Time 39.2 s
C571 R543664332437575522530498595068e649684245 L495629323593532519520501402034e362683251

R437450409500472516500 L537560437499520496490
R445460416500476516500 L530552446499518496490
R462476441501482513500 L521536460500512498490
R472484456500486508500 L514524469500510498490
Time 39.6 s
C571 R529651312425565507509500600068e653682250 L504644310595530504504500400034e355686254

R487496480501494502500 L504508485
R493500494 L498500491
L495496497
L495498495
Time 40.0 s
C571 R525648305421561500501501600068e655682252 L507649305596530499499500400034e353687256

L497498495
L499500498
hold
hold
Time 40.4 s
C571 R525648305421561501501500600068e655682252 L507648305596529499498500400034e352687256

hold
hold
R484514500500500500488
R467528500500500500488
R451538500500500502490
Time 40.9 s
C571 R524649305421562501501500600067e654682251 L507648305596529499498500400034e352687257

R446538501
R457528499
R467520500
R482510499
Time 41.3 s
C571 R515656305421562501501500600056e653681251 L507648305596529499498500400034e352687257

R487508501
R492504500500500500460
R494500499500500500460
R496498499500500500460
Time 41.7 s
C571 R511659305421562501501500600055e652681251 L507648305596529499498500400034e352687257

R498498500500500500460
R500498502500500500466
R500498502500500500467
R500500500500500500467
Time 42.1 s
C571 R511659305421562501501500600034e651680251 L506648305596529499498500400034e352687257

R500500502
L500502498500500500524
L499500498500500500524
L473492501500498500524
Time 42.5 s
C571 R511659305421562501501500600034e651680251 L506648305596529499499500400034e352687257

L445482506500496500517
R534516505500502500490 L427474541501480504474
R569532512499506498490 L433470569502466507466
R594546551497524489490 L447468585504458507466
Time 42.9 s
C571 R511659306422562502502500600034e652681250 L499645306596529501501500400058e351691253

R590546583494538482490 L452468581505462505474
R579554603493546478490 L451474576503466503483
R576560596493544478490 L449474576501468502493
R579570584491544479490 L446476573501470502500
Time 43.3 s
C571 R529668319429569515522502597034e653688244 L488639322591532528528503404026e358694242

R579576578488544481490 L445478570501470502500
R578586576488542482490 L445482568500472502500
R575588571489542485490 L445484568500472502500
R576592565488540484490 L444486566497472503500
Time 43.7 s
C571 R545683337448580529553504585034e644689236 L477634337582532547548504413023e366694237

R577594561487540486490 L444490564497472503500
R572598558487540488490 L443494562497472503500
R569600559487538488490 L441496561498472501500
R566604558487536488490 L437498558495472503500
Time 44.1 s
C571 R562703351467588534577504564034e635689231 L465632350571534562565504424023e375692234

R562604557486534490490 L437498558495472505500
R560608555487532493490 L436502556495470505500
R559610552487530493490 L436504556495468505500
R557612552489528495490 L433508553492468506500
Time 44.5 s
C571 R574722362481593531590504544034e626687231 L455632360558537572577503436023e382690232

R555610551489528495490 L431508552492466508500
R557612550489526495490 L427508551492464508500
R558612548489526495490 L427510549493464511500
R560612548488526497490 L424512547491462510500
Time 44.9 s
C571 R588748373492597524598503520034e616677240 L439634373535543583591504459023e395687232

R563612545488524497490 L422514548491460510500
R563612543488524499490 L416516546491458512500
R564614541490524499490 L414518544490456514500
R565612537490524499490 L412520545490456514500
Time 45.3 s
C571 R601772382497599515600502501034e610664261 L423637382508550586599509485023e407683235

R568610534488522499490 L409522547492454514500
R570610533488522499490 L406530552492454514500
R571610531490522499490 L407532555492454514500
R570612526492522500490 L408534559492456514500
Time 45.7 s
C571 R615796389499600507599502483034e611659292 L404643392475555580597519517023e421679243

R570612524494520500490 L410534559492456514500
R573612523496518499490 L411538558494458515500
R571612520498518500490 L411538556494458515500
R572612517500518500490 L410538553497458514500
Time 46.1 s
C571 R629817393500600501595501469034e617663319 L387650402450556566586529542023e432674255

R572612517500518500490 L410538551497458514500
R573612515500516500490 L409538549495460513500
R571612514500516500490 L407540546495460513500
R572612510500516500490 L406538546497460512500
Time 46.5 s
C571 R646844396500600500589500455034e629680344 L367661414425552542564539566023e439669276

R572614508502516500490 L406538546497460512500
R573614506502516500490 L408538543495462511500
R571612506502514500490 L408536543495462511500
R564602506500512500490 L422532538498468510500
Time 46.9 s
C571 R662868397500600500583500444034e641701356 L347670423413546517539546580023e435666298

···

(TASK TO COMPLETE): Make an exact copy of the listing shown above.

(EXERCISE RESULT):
Time 39.2 s
C571 R543664332437575522530498595068e649684245 L495629323593532519520501402034e362683251

R437450409500472516500 L537560437499520496490
R445460416500476516500 L530552446499518496490
R462476441501482513500 L521536460500512498490
R472484456500486508500 L514524469500510498490
Time 39.6 s
C571 R529651312425565507509500600068e653682250 L504644310595530504504500400034e355686254

R487496480501494502500 L504508485
R493500494 L498500491
L495496497
L495498495
Time 40.0 s
C571 R525648305421561500501501600068e655682252 L507649305596530499499500400034e353687256

L497498495
L499500498
hold
hold
Time 40.4 s
C571 R525648305421561501501500600068e655682252 L507648305596529499498500400034e352687256

hold
hold
R484514500500500500488
R467528500500500500488
R451538500500500502490
Time 40.9 s
C571 R524649305421562501501500600067e654682251 L507648305596529499498500400034e352687257

R446538501
R457528499
R467520500
R482510499
Time 41.3 s
C571 R515656305421562501501500600056e653681251 L507648305596529499498500400034e352687257

R487508501
R492504500500500500460
R494500499500500500460
R496498499500500500460
Time 41.7 s
C571 R511659305421562501501500600055e652681251 L507648305596529499498500400034e352687257

R498498500500500500460
R500498502500500500466
R500498502500500500467
R500500500500500500467
Time 42.1 s
C571 R511659305421562501501500600034e651680251 L506648305596529499498500400034e352687257

R500500502
L500502498500500500524
L499500498500500500524
L473492501500498500524
Time 42.5 s
C571 R511659305421562501501500600034e651680251 L506648305596529499499500400034e352687257

L445482506500496500517
R534516505500502500490 L427474541501480504474
R569532512499506498490 L433470569502466507466
R594546551497524489490 L447468585504458507466
Time 42.9 s
C571 R511659306422562502502500600034e652681250 L499645306596529501501500400058e351691253

R590546583494538482490 L452468581505462505474
R579554603493546478490 L451474576503466503483
R576560596493544478490 L449474576501468502493
R579570584491544479490 L446476573501470502500
Time 43.3 s
C571 R529668319429569515522502597034e653688244 L488639322591532528528503404026e358694242

R579576578488544481490 L445478570501470502500
R578586576488542482490 L445482568500472502500
R575588571489542485490 L445484568500472502500
R576592565488540484490 L444486566497472503500
Time 43.7 s
C571 R545683337448580529553504585034e644689236 L477634337582532547548504413023e366694237

R577594561487540486490 L444490564497472503500
R572598558487540488490 L443494562497472503500
R569600559487538488490 L441496561498472501500
R566604558487536488490 L437498558495472503500
Time 44.1 s
C571 R562703351467588534577504564034e635689231 L465632350571534562565504424023e375692234

R562604557486534490490 L437498558495472505500
R560608555487532493490 L436502556495470505500
R559610552487530493490 L436504556495468505500
R557612552489528495490 L433508553492468506500
Time 44.5 s
C571 R574722362481593531590504544034e626687231 L455632360558537572577503436023e382690232

R555610551489528495490 L431508552492466508500
R557612550489526495490 L427508551492464508500
R558612548489526495490 L427510549493464511500
R560612548488526497490 L424512547491462510500
Time 44.9 s
C571 R588748373492597524598503520034e616677240 L439634373535543583591504459023e395687232

R563612545488524497490 L422514548491460510500
R563612543488524499490 L416516546491458512500
R564614541490524499490 L414518544490456514500
R565612537490524499490 L412520545490456514500
Time 45.3 s
C571 R601772382497599515600502501034e610664261 L423637382508550586599509485023e407683235

R568610534488522499490 L409522547492454514500
R570610533488522499490 L406530552492454514500
R571610531490522499490 L407532555492454514500
R570612526492522500490 L408534559492456514500
Time 45.7 s
C571 R615796389499600507599502483034e611659292 L404643392475555580597519517023e421679243

R570612524494520500490 L410534559492456514500
R573612523496518499490 L411538558494458515500
R571612520498518500490 L411538556494458515500
R572612517500518500490 L410538553497458514500
Time 46.1 s
C571 R629817393500600501595501469034e617663319 L387650402450556566586529542023e432674255

R572612517500518500490 L410538551497458514500
R573612515500516500490 L409538549495460513500
R571612514500516500490 L407540546495460513500
R572612510500516500490 L406538546497460512500
Time 46.5 s
C571 R646844396500600500589500455034e629680344 L367661414425552542564539566023e439669276

R572614508502516500490 L406538546497460512500
R573614506502516500490 L408538543495462511500
R571612506502514500490 L408536543495462511500
R564602506500512500490 L422532538498468510500
Time 46.9 s
C571 R662868397500600500583500444034e641701356 L347670423413546517539546580023e435666298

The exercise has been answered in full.